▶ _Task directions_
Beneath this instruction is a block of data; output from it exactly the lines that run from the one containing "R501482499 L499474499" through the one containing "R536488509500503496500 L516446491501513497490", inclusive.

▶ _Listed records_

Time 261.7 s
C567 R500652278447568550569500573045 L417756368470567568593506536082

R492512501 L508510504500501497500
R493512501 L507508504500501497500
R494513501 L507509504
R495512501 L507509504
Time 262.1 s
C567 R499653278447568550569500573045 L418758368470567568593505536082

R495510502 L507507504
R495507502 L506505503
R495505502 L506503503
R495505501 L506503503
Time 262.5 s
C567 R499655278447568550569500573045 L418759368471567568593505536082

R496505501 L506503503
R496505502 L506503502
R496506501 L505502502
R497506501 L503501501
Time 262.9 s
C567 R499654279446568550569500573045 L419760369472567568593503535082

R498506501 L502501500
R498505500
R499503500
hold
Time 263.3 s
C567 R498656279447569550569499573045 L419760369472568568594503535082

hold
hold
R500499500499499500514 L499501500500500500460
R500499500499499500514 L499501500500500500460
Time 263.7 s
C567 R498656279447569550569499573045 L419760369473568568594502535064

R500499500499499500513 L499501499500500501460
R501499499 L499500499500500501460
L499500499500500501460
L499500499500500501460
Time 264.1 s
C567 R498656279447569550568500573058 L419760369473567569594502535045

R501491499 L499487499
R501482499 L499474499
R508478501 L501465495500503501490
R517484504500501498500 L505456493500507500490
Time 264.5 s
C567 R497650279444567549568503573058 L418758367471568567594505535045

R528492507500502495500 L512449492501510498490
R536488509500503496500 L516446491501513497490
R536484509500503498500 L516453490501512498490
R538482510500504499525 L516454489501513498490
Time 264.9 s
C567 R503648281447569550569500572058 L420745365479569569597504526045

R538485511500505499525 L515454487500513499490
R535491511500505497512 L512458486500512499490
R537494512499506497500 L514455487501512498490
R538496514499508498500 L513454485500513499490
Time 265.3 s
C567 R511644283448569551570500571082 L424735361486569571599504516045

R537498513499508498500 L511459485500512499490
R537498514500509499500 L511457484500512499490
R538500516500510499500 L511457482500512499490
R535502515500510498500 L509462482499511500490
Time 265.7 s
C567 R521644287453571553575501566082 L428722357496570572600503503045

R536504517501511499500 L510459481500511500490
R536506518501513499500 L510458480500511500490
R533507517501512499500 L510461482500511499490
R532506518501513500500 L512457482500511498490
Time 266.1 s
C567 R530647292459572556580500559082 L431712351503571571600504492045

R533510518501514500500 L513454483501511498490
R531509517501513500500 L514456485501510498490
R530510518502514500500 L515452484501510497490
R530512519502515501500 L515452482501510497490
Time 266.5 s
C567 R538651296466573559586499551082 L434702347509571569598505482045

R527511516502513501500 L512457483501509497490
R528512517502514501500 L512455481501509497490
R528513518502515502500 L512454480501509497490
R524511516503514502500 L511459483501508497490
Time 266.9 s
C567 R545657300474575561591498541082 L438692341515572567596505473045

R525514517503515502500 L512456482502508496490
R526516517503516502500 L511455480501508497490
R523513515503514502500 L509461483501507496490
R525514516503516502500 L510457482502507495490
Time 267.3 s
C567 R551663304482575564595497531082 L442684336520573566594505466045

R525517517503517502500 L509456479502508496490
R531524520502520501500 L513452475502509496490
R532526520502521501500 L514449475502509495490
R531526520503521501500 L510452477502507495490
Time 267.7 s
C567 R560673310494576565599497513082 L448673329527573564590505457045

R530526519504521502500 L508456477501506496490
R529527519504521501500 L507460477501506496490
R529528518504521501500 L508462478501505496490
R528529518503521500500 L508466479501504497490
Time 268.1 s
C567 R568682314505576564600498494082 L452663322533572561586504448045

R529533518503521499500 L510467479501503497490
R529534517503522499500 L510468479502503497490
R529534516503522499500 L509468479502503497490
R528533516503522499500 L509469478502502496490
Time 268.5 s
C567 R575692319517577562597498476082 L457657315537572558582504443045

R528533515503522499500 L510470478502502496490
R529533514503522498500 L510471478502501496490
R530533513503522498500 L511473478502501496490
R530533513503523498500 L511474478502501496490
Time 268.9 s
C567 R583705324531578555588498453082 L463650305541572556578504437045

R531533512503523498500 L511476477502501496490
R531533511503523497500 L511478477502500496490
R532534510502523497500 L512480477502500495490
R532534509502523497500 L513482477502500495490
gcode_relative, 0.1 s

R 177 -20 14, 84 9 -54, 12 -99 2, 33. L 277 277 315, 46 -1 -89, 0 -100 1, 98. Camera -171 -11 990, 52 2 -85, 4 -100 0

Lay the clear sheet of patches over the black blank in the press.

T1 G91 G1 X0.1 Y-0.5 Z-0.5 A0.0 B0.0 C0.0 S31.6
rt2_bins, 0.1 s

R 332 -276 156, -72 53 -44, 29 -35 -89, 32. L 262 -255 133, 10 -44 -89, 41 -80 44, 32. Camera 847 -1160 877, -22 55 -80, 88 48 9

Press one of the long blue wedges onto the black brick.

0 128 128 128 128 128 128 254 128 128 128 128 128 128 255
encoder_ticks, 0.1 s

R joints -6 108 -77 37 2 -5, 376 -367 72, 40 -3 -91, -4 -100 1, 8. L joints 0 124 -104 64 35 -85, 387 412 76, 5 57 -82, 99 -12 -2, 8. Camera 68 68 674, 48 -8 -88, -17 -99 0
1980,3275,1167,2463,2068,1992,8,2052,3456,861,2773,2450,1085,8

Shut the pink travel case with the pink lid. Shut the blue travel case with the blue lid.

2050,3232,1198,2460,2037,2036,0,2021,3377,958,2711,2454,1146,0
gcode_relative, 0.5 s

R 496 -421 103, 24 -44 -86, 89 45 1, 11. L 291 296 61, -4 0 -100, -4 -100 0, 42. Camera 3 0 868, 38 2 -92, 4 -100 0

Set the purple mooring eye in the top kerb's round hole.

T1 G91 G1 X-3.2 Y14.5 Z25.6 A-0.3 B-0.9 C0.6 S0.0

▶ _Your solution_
R501482499 L499474499
R508478501 L501465495500503501490
R517484504500501498500 L505456493500507500490
Time 264.5 s
C567 R497650279444567549568503573058 L418758367471568567594505535045

R528492507500502495500 L512449492501510498490
R536488509500503496500 L516446491501513497490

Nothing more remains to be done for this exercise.